The safety and scientific validity of this study is the responsibility of the study sponsor and investigators. Listing a study does not mean it has been evaluated by the U.S. Federal Government. Know the risks and potential benefits of clinical studies and talk to your health care provider before participating. Read our disclaimer for details.
 
ClinicalTrials.gov Identifier: NCT04333472
Recruitment Status : Not yet recruiting
First Posted : April 3, 2020
Last Update Posted : April 3, 2020
Sponsor:
Collaborator:
Rabin Medical Center
Information provided by (Responsible Party):
Can-Fite BioPharma

Brief Summary:
Patients with documented COVID-19 infection will be randomized 1:1 to receive Piclidenoson 2 mg Q12H orally with standard care (intervention arm) or standard care alone (control arm).

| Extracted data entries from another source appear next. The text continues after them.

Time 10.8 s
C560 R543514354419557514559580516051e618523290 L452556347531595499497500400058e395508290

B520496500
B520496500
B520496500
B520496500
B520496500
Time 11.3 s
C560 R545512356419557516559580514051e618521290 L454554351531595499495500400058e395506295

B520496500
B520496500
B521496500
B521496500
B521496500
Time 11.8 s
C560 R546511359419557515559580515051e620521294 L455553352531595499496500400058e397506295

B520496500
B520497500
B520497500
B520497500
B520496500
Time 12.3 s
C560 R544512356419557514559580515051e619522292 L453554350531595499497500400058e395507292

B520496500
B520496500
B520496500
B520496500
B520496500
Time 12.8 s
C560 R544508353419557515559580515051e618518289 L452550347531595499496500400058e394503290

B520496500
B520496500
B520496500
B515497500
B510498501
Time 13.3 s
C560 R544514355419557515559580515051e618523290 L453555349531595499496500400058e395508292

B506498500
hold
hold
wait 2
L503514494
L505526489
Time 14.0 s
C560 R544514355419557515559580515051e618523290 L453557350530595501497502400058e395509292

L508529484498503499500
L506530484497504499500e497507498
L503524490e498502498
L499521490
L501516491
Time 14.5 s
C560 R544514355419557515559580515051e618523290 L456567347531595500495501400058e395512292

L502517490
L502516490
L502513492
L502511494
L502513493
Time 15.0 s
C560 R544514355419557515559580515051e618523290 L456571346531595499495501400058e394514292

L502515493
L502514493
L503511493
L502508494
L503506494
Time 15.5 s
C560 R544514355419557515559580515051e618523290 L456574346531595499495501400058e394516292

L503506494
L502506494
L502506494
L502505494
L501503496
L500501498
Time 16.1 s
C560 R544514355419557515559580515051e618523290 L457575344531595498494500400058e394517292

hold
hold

Condition or disease Intervention/treatment Phase
COVID-19 Coronavirus Infection Drug: Piclidenoson Phase 2

Detailed Description:
Upon admission to the hospital, patients with documented COVID-19 infection will be randomized 1:1 to receive Piclidenoson 2 mg Q12H orally with standard care (intervention arm) or standard care alone (control arm). Piclidenoson will be administered on an empty stomach, i.e, 1 hour before or 2 hours after eating. Patients' vital signs (temperature, blood pressure, pulse rate per minute, breath rate per minute and oxygen saturation), will be monitored according to standard of care (SoC). Symptom questionnaires will be collected from patients once daily during the period of hospitalization. Efficacy of Piclidenoson will be assessed by analysis of COVID-19 (Fluxergy, Irvine CA), in respiratory secretions obtained by nasopharyngeal and oropharyngeal swabs, collected consecutively at day 1, 3, 5, 7, 10, 14, 21 and 28 following initial diagnosis, in addition to its effect on different clinical outcomes. Safety and tolerability of Piclidenoson will be assessed by AE monitoring, vital signs and ECG assessment and clinical laboratory tests (CBC, and extended chemistry panel).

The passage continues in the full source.